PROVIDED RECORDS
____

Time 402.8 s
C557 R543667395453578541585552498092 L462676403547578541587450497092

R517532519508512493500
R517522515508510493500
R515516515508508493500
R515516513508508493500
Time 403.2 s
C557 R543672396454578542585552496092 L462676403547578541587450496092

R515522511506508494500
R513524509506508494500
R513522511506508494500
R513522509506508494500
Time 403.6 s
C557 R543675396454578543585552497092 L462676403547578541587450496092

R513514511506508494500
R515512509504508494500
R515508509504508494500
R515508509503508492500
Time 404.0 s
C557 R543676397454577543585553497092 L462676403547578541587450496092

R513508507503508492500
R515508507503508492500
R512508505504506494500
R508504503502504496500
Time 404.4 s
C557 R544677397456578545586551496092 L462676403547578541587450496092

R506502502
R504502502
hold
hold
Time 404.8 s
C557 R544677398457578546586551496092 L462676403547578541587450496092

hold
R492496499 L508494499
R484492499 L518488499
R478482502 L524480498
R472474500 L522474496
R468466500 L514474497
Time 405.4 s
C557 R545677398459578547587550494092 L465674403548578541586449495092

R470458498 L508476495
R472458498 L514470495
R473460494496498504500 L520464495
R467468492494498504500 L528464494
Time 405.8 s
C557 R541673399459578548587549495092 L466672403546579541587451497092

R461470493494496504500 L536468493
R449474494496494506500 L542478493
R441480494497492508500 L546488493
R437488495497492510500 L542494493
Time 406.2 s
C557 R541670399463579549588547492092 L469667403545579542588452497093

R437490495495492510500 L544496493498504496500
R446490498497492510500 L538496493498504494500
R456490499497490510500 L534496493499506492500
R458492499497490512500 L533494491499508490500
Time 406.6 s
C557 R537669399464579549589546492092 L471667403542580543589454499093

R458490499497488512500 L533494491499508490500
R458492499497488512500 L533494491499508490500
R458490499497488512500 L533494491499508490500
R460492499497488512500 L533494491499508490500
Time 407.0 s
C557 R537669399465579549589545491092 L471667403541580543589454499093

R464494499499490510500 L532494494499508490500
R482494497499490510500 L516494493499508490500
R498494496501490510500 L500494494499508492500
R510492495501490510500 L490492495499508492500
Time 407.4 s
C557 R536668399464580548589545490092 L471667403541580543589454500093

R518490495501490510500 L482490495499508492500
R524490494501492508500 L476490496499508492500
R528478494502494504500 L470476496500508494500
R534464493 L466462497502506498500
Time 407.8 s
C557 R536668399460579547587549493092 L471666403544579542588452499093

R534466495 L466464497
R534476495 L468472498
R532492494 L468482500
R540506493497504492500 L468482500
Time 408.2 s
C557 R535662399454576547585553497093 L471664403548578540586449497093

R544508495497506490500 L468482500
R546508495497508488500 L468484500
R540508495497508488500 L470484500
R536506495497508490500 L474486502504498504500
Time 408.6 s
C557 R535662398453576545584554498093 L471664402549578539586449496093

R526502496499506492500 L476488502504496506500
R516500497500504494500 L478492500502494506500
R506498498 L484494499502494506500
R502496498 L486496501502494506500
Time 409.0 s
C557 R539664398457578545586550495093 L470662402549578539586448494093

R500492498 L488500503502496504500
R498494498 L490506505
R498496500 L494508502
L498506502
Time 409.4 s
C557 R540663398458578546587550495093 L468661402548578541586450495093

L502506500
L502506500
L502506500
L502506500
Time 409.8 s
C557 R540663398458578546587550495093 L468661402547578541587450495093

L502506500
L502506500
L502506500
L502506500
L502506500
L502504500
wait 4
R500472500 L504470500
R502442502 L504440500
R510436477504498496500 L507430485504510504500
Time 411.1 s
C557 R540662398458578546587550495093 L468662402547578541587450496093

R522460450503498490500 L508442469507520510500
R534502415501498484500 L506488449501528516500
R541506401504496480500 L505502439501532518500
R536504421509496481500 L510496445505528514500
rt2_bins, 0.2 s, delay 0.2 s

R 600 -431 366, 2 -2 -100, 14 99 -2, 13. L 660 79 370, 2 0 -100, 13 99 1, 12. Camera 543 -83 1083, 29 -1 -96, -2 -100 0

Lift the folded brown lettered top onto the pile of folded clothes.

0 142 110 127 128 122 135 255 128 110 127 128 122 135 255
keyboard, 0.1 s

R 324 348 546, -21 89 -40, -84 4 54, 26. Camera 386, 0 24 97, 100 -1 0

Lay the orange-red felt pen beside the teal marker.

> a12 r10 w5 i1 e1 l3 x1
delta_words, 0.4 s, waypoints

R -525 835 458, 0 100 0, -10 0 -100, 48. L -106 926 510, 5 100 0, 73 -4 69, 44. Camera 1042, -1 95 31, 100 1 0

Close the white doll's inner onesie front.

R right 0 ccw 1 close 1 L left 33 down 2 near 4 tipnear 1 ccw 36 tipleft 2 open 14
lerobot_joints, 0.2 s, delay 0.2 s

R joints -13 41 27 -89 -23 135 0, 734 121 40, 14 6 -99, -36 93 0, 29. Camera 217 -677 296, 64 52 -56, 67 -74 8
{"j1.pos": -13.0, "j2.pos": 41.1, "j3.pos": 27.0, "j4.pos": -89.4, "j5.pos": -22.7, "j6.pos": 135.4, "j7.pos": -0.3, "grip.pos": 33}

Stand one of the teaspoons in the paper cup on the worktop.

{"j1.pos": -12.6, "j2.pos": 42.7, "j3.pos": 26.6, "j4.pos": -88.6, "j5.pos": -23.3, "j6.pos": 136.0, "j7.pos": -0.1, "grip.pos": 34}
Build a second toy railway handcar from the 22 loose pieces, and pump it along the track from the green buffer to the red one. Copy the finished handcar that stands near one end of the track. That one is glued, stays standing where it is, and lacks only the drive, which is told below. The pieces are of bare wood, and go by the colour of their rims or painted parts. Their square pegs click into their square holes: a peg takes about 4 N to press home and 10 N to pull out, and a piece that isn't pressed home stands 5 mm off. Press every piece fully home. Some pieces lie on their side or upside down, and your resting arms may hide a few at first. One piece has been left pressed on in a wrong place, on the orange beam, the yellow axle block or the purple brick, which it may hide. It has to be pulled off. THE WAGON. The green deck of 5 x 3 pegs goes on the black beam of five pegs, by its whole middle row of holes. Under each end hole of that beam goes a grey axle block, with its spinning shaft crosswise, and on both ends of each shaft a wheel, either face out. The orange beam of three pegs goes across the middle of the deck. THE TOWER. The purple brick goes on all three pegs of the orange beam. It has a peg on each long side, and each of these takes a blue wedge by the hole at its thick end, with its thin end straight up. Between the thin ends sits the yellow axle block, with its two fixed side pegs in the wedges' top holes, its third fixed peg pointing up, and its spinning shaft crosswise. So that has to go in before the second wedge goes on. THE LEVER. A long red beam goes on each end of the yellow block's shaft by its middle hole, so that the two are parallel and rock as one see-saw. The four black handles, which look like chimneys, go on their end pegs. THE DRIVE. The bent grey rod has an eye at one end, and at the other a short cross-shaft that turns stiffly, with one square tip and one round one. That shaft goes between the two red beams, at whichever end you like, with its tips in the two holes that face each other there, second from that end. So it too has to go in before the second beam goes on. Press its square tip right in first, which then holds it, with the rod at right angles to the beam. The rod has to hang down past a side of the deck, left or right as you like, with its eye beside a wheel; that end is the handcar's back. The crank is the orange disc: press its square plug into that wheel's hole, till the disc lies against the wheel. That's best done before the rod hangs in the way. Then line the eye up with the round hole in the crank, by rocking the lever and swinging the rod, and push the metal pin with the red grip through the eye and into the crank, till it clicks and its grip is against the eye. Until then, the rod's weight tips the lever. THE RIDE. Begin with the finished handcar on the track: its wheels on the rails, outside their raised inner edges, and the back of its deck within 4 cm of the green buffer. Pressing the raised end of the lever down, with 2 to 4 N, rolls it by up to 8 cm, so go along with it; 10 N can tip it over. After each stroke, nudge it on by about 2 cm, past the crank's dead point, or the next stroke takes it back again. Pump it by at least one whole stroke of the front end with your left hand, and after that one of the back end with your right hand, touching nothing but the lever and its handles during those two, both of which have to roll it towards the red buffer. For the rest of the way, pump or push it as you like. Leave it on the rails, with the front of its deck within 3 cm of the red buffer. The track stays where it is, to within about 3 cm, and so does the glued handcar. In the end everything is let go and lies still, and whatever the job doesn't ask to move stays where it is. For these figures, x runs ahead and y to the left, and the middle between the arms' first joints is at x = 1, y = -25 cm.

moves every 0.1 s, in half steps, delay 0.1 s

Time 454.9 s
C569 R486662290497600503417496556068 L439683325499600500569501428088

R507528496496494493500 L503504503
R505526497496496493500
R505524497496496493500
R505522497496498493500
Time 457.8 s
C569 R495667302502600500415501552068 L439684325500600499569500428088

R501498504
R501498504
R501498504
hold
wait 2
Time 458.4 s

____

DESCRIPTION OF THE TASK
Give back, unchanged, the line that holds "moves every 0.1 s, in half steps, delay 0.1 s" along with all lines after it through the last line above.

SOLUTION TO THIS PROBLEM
moves every 0.1 s, in half steps, delay 0.1 s

Time 454.9 s
C569 R486662290497600503417496556068 L439683325499600500569501428088

R507528496496494493500 L503504503
R505526497496496493500
R505524497496496493500
R505522497496498493500
Time 457.8 s
C569 R495667302502600500415501552068 L439684325500600499569500428088

R501498504
R501498504
R501498504
hold
wait 2
Time 458.4 s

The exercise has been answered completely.